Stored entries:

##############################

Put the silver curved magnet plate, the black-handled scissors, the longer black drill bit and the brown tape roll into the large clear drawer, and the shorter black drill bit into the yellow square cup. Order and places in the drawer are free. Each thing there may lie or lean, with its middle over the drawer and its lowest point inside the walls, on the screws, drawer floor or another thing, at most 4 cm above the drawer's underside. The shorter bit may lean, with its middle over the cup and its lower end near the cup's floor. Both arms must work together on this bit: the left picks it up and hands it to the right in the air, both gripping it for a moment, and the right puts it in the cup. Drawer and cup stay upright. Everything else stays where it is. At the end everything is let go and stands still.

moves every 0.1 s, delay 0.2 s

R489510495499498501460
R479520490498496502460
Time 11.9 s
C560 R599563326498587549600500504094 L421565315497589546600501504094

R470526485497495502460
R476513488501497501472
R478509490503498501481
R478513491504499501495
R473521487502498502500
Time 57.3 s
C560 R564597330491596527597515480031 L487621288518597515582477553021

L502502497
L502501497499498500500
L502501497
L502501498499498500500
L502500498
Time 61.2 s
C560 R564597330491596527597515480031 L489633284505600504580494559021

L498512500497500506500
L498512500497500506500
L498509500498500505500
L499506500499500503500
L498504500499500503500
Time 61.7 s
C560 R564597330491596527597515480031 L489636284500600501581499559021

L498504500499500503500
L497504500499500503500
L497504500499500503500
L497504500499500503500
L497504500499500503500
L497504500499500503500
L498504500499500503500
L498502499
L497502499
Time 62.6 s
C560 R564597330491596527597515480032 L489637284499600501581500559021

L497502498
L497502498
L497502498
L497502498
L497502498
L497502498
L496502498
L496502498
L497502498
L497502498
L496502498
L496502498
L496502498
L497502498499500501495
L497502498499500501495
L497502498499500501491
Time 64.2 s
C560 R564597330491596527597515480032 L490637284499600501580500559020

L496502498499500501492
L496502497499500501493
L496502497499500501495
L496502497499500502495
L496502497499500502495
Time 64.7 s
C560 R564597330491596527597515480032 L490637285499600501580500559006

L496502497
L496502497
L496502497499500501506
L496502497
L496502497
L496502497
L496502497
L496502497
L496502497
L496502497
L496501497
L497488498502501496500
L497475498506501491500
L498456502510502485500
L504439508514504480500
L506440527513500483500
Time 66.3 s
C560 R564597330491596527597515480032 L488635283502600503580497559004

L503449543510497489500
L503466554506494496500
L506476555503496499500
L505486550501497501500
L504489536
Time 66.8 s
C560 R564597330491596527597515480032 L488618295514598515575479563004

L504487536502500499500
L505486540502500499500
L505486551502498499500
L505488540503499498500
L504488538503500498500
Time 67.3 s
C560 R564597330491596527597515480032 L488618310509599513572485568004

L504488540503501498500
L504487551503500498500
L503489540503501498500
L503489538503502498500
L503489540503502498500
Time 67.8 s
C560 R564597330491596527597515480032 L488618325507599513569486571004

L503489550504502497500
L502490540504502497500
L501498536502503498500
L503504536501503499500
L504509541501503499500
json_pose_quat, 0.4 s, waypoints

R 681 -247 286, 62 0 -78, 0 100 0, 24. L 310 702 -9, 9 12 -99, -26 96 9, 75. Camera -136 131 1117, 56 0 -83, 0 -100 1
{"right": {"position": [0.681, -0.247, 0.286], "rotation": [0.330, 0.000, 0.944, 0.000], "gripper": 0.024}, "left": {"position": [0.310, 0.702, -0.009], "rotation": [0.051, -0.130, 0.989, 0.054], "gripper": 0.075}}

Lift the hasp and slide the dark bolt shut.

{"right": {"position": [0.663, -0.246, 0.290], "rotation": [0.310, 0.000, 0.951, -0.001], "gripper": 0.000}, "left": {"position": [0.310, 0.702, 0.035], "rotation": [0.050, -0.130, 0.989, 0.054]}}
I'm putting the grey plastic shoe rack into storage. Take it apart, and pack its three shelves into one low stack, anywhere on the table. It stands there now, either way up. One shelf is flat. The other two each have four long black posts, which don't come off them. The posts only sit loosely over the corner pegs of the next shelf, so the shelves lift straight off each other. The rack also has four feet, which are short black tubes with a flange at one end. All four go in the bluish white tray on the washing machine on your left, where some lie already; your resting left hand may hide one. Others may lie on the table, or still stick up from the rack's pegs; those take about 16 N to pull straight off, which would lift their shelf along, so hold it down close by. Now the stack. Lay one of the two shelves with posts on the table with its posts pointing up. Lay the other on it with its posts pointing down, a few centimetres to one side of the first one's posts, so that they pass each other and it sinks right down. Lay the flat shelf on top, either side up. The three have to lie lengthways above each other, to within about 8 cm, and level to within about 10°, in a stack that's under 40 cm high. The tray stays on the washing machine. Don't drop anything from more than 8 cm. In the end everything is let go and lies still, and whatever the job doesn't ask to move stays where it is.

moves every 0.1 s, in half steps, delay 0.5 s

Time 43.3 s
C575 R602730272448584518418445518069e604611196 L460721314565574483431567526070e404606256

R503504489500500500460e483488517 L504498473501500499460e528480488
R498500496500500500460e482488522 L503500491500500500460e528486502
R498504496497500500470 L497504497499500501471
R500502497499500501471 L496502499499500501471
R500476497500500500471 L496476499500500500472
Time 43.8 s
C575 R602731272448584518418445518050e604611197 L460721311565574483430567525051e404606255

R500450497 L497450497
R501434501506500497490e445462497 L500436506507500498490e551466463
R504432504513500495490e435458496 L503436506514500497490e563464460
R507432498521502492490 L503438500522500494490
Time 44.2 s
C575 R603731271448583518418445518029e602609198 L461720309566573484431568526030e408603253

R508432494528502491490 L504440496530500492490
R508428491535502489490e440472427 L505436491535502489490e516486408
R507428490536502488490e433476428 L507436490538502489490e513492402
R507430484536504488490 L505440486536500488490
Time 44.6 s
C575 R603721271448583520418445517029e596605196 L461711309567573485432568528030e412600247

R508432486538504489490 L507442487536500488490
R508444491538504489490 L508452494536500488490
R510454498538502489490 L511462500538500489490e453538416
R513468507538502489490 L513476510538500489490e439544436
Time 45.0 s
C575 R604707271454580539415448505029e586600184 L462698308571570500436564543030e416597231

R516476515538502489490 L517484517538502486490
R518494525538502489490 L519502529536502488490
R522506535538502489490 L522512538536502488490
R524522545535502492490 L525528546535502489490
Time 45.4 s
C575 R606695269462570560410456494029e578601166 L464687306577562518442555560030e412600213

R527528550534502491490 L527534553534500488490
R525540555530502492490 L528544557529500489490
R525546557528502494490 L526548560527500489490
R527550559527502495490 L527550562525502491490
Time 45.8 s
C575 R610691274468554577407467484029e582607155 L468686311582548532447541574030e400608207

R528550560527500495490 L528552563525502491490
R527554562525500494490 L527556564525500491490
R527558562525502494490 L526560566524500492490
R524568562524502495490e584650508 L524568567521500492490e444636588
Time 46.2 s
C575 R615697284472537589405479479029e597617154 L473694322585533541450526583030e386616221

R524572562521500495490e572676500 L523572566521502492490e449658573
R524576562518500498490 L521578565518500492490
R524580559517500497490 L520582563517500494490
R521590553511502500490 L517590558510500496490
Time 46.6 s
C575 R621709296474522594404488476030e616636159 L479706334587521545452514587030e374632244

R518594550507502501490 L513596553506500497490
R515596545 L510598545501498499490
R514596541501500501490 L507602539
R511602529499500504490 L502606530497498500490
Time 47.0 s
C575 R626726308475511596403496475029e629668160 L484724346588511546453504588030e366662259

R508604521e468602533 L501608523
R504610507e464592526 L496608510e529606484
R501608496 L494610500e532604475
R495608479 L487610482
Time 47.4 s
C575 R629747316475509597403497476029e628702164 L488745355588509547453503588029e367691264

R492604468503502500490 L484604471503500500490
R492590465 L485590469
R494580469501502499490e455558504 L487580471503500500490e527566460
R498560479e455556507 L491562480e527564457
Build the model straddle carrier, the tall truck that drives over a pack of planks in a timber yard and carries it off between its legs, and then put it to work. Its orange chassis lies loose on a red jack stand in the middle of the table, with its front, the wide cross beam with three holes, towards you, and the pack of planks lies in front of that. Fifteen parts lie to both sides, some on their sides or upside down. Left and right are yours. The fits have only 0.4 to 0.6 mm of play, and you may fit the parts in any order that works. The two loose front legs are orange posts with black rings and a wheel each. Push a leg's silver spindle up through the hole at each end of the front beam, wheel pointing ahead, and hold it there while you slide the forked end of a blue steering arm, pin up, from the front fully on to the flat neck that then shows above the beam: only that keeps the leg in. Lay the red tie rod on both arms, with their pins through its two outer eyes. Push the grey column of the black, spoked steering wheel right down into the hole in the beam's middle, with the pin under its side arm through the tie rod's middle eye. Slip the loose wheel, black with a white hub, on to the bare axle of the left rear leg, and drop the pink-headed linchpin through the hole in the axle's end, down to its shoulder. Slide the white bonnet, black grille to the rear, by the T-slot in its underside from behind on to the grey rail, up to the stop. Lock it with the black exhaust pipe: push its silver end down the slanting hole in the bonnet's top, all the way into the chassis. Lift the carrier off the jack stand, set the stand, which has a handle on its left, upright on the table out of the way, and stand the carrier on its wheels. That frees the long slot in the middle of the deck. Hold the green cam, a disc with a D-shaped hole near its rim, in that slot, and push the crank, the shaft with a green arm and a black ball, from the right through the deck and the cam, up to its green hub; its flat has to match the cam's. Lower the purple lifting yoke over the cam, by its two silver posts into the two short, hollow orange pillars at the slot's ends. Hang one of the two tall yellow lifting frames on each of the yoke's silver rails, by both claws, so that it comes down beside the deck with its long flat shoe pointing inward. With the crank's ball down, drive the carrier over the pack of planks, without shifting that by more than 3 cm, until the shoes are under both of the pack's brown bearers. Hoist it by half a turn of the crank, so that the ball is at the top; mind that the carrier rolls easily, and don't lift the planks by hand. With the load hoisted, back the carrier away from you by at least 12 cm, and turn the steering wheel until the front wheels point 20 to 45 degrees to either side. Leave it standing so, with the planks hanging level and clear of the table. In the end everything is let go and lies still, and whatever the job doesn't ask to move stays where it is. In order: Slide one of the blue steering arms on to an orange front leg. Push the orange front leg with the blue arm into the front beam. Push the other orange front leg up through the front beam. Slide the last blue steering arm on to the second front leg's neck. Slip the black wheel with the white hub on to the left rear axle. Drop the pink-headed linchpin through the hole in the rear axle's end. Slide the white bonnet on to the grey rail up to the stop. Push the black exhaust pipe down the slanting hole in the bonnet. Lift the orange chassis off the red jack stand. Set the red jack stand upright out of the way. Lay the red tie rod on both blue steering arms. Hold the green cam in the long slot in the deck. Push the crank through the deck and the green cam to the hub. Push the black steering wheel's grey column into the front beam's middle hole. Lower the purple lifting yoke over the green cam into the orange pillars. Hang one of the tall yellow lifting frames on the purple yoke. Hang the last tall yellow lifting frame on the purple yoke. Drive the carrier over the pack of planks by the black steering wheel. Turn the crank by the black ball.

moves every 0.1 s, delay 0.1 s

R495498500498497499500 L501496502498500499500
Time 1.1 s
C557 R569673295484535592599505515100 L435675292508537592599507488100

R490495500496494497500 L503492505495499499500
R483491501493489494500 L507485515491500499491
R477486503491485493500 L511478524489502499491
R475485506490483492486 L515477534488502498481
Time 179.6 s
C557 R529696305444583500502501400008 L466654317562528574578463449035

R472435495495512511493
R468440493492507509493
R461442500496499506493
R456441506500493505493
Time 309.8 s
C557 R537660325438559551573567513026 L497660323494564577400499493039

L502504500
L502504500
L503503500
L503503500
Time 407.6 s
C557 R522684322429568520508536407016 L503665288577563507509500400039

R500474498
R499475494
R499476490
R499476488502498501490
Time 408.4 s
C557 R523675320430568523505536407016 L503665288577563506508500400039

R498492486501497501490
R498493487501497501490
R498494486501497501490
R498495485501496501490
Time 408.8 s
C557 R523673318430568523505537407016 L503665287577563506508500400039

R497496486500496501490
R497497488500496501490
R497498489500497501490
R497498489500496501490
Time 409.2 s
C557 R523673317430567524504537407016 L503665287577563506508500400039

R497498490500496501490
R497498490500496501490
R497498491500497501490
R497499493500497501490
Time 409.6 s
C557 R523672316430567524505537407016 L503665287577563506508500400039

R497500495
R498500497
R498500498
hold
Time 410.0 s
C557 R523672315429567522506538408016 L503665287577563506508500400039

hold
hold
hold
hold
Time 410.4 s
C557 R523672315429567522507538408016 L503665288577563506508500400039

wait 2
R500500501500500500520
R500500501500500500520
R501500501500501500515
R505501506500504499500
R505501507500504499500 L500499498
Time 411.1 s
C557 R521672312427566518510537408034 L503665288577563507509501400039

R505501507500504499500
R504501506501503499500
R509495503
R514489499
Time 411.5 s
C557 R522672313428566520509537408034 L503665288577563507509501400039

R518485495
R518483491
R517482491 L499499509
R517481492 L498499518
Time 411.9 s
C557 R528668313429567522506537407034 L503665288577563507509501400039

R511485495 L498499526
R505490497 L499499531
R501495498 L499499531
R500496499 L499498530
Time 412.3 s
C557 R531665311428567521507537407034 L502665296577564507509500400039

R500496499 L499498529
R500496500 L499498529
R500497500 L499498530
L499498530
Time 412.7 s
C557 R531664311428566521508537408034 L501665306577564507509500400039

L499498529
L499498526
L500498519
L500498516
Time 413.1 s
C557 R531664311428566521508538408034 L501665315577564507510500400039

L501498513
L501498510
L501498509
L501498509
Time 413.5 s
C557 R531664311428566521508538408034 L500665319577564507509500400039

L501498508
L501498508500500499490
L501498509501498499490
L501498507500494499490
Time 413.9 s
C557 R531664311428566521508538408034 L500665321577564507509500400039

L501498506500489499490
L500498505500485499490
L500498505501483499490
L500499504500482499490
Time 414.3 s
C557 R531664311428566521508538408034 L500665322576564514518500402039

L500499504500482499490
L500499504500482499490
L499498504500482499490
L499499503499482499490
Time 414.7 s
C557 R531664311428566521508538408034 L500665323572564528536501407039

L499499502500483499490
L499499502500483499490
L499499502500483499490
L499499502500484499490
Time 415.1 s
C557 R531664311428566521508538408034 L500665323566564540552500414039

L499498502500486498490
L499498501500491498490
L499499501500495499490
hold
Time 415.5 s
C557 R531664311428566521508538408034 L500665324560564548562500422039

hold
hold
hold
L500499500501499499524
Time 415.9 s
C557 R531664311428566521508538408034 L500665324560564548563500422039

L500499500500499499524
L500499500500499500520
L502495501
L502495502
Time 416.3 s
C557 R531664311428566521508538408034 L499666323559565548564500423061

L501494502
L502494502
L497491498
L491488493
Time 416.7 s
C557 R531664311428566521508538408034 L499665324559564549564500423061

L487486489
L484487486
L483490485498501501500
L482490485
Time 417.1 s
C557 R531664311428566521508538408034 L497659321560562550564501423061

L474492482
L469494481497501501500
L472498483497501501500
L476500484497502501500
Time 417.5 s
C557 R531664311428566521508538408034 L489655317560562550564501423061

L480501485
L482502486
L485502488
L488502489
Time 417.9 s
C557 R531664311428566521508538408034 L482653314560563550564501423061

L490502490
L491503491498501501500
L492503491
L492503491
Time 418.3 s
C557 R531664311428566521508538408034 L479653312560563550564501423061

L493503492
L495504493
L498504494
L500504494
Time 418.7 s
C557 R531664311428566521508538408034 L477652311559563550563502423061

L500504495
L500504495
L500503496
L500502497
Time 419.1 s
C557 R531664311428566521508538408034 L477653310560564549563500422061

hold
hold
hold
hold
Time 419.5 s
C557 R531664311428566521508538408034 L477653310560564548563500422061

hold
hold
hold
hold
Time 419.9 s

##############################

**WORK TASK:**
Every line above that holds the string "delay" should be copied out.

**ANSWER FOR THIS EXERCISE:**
moves every 0.1 s, delay 0.2 s
moves every 0.1 s, in half steps, delay 0.5 s
moves every 0.1 s, delay 0.1 s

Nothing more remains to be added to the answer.